The morning of the birth, it was a misty day and when the sun rose there was a complete arching rainbow that filled the sky. There was not a doubt in any person’s mind that soon the earth and the heavens would be forever changed with the birth of this child. The Second Coming was upon them.

 

It was an easy delivery. When the child was lifted from the womb and spanked, the Jesuit priest lowered his sunglasses, looked very closely at the child, smiled, and whispered in the phone, “Girl.” In minutes, his helicopter was in the air and he was flying to a little town in Spain that reported a series of miracles from a bubbling spring.

 

Minutes later, a hospital spokesperson came out and stood in front of a forest of microphones and cameras, flashes going nonstop, reporters and photographers pushing and shoving, shouting questions before anything was said.
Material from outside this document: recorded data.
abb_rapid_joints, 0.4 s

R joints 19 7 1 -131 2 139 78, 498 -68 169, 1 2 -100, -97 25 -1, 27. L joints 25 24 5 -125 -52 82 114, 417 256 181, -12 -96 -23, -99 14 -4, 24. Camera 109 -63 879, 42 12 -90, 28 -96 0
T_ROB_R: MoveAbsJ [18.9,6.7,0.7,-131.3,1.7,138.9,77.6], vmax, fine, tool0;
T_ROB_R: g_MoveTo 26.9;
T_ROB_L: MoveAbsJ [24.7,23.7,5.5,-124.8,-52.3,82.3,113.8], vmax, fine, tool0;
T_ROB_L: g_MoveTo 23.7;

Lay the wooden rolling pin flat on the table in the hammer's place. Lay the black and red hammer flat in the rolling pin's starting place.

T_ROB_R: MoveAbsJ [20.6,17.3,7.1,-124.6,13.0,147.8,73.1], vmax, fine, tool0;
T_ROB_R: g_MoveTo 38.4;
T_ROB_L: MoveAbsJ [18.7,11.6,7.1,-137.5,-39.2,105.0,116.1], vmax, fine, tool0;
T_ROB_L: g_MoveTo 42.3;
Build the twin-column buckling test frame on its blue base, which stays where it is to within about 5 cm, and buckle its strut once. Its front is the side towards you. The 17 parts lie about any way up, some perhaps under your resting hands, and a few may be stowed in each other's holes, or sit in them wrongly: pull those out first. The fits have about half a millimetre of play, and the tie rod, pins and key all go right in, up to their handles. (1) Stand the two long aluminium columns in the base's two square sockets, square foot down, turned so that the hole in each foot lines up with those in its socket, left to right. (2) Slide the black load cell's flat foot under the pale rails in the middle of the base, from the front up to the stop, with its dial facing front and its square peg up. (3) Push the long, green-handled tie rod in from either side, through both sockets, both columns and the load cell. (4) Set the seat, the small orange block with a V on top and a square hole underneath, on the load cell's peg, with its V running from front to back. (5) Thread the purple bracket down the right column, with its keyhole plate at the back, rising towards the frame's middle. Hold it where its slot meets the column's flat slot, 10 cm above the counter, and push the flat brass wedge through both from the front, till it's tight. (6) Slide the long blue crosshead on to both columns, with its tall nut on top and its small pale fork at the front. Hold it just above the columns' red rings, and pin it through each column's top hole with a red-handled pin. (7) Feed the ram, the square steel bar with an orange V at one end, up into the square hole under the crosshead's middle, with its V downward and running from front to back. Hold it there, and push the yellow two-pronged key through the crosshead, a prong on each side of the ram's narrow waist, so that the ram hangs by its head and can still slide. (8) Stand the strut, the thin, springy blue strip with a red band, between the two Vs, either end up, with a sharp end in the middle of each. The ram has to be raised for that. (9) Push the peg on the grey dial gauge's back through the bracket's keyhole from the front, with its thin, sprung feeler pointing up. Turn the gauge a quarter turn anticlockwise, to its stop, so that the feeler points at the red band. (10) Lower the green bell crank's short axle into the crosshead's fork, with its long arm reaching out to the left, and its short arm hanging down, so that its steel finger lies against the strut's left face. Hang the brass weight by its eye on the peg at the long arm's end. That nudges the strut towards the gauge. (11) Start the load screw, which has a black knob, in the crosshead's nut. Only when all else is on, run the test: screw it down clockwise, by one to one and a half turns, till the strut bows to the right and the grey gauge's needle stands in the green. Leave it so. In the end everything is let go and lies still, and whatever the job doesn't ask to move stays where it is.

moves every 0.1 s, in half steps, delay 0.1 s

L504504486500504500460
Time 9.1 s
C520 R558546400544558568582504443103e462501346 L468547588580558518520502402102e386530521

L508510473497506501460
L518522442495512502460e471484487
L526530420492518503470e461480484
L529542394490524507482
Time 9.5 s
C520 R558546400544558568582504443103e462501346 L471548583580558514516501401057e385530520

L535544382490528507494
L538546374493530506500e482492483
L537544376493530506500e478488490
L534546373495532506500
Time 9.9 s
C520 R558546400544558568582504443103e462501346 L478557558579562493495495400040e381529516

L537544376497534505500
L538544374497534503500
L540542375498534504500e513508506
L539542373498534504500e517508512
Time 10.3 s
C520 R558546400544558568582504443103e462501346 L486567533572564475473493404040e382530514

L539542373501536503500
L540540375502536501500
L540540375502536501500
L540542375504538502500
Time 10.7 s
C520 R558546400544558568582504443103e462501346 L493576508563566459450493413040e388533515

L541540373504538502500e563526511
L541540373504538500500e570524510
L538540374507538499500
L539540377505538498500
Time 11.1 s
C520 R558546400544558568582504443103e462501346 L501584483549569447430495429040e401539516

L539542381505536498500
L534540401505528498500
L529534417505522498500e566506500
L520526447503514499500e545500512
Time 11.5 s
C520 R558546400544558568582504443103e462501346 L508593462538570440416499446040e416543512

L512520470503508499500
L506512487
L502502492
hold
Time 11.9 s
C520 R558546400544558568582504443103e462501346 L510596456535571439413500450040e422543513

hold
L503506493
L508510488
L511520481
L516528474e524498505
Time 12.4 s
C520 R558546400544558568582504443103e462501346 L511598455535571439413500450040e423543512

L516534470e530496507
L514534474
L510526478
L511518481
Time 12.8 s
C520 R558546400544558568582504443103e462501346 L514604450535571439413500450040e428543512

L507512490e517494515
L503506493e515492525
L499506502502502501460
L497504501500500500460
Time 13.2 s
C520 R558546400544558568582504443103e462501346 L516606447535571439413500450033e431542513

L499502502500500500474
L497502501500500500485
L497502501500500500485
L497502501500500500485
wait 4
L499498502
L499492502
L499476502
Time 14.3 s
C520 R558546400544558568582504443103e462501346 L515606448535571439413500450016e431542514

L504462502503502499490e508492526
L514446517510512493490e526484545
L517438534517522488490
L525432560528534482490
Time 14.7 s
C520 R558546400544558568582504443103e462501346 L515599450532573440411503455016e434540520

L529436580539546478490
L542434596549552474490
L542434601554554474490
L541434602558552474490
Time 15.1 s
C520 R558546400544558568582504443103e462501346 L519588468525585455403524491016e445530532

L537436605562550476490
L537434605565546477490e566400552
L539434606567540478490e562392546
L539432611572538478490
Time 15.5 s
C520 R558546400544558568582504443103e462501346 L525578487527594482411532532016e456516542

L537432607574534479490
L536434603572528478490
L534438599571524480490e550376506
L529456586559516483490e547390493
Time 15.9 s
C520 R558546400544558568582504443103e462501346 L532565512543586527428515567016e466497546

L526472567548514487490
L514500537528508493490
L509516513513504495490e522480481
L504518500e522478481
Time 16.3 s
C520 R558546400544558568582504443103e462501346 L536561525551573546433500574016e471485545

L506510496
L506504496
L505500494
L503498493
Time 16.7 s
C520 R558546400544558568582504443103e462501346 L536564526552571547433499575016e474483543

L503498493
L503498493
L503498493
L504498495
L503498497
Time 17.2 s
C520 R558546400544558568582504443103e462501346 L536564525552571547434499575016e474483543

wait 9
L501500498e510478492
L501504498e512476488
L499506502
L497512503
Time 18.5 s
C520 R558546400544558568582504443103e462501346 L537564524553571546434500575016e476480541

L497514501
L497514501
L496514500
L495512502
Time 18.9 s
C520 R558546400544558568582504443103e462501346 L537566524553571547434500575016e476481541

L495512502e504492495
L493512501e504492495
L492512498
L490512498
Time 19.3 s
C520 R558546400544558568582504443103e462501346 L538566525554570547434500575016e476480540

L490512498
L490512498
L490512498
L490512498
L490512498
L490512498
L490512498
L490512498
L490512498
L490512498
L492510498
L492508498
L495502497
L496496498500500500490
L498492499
The spokesperson took a deep breath, the room hushed in silence awaiting words everyone was sure would spiral the world out of control. Only the faint chanting of the worshipers outside could be heard.

 

“At 7:11am Maria Guadalupa Rosario Garcia gave birth to a baby… girl.”

 

A collective groan went up from the reporters and they began breaking down equipment and packing up. The Second Coming was over and done. The hospital spokesman wished everyone would now just go home and leave the family and mother alone so they could enjoy this happy event. In an hour, it was old news and forgotten.

 

Maria and her daughter Christina lived in complete obscurity again. Maria finished high school and did make some money by signing movie rights and book deals that, of course, never came to be written. She lived at home with her parents, had a part-time job at a convenience store, and all was happy. Maria’s mother made a scrapbook of all the outlandish news stories, letters to the editors, and copies of the Antichrist posters. She even saved the sonogram.

 

The day after her third birthday party, Maria found Christina on the floor scribbling on a piece of paper. The small girl smiled up at her mother and handed Maria the small paper.

 

“What is this darling?”

 

Maria looked at the note and it was addressed to the Pope and written in Latin.